La chiesa collegiata dei Santi Pietro, Paolo e Stefano[1] è un edificio religioso rinascimentale con inserti barocchi che si trova a Bellinzona. L'edificio, sede della parrocchia della città ticinese, ospita numerose opere d'arte risalenti a un periodo fra il XV e il XIX secolo. Fra queste vi sono la grande acquasantiera nota col nome di Fontana Trivulzio, risalente al 1465, e un organo il cui nucleo originario risale al 1588.

Storia[modifica | modifica wikitesto]

La chiesa trae il nome da due edifici religiosi precedenti: la chiesa di San Pietro, menzionata a partire dal 1168 a ridosso del Castelgrande, e quella di Santo Stefano, attestata sin dal 1424 e consacrata nel 1473. Proprio sulle fondamenta di quest'ultima fu realizzato, dal 1515 al 1543, l'edificio attuale, la cui costruzione fu seguita da Augusto Ronede.

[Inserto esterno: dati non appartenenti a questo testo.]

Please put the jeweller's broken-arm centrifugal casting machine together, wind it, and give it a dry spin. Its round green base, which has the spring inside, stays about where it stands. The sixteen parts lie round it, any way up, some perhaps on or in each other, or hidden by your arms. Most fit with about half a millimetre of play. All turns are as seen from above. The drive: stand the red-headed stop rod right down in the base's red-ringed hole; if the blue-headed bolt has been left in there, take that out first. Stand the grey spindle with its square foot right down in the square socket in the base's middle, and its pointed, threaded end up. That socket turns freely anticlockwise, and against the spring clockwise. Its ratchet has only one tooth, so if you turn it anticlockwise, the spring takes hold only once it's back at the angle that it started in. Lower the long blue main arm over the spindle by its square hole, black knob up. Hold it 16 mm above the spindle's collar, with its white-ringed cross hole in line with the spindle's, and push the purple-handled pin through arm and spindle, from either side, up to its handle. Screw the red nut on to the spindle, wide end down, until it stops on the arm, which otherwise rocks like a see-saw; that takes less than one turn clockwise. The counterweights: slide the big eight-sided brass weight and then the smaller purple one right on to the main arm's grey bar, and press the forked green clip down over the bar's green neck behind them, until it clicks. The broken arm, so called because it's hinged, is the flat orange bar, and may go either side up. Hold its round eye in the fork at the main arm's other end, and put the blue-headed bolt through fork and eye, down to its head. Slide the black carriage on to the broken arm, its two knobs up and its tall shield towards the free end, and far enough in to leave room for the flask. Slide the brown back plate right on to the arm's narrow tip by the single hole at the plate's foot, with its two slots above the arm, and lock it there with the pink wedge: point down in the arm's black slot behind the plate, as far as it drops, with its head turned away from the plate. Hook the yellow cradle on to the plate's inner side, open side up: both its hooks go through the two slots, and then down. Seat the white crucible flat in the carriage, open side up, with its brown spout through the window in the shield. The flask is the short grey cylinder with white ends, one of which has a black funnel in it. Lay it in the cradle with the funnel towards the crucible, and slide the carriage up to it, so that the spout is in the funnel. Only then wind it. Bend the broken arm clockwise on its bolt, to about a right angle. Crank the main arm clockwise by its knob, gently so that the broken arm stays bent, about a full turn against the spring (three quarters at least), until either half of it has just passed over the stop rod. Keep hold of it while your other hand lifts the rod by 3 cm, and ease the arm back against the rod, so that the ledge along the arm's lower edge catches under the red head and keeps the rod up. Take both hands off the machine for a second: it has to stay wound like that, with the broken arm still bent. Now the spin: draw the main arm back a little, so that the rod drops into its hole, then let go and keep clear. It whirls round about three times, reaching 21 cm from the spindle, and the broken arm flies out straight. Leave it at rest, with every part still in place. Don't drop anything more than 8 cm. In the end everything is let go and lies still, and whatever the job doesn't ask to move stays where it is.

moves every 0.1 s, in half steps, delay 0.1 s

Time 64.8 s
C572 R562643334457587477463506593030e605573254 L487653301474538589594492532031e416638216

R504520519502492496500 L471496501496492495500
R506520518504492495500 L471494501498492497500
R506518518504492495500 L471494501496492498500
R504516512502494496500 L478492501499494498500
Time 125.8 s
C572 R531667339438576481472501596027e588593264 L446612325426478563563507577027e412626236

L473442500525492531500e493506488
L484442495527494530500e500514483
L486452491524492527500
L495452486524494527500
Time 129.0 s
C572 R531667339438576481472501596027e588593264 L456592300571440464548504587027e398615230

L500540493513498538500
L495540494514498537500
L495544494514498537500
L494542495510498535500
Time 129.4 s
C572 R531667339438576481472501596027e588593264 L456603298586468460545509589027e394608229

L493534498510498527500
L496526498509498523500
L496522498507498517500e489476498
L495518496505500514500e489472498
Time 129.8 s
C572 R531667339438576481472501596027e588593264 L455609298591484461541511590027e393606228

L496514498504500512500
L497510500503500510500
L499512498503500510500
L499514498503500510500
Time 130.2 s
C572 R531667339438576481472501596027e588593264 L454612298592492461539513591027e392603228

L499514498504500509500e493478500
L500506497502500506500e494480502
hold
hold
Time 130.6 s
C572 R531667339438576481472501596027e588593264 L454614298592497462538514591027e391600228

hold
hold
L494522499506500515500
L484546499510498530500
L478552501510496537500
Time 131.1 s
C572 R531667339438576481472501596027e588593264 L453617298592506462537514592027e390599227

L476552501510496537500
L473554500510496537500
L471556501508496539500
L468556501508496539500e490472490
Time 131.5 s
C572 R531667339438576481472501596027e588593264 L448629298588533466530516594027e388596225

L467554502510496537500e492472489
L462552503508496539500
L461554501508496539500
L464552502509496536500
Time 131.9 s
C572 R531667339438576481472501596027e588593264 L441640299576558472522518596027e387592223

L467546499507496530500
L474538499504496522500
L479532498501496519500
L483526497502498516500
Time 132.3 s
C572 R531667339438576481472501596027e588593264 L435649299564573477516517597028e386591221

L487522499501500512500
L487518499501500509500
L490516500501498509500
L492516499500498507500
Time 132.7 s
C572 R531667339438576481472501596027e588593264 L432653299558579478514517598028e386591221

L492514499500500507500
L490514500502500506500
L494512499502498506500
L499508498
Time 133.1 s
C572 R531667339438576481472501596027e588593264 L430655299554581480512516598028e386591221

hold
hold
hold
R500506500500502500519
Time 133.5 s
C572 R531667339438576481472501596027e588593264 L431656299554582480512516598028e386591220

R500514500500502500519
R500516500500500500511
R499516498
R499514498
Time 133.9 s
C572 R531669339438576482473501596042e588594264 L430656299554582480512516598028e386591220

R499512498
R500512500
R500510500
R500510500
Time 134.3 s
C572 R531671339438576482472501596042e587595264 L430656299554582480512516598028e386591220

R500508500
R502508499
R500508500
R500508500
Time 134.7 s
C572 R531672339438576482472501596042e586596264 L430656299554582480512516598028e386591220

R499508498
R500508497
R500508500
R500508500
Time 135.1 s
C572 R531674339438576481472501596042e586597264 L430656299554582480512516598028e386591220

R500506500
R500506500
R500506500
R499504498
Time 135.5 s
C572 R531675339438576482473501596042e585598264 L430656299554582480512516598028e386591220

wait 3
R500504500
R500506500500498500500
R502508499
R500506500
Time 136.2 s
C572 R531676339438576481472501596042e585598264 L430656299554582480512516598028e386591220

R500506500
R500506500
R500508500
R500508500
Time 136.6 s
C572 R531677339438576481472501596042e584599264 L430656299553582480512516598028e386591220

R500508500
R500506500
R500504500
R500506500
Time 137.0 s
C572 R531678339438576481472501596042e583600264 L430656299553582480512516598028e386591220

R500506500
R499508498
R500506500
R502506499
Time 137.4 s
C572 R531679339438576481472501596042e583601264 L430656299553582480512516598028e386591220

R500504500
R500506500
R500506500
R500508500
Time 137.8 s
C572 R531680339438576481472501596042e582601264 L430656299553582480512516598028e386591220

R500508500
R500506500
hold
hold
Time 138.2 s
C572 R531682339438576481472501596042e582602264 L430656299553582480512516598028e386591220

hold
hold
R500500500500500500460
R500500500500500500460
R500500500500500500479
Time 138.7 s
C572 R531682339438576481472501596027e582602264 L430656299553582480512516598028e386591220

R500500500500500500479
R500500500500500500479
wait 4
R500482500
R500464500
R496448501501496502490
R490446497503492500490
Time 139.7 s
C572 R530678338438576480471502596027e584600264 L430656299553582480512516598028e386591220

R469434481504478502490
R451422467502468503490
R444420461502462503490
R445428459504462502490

La data su un pilastro della navata, che riporta l'anno 1518, testimonia a tre anni dall'inizio dei lavori la rapidità d'esecuzione e la fedeltà, almeno fino a quel punto, al progetto[2].

Il progetto si rifece ai disegni di Tommaso Rodari di Maroggia, attivo come scultore e architetto presso il Duomo di Como.[3]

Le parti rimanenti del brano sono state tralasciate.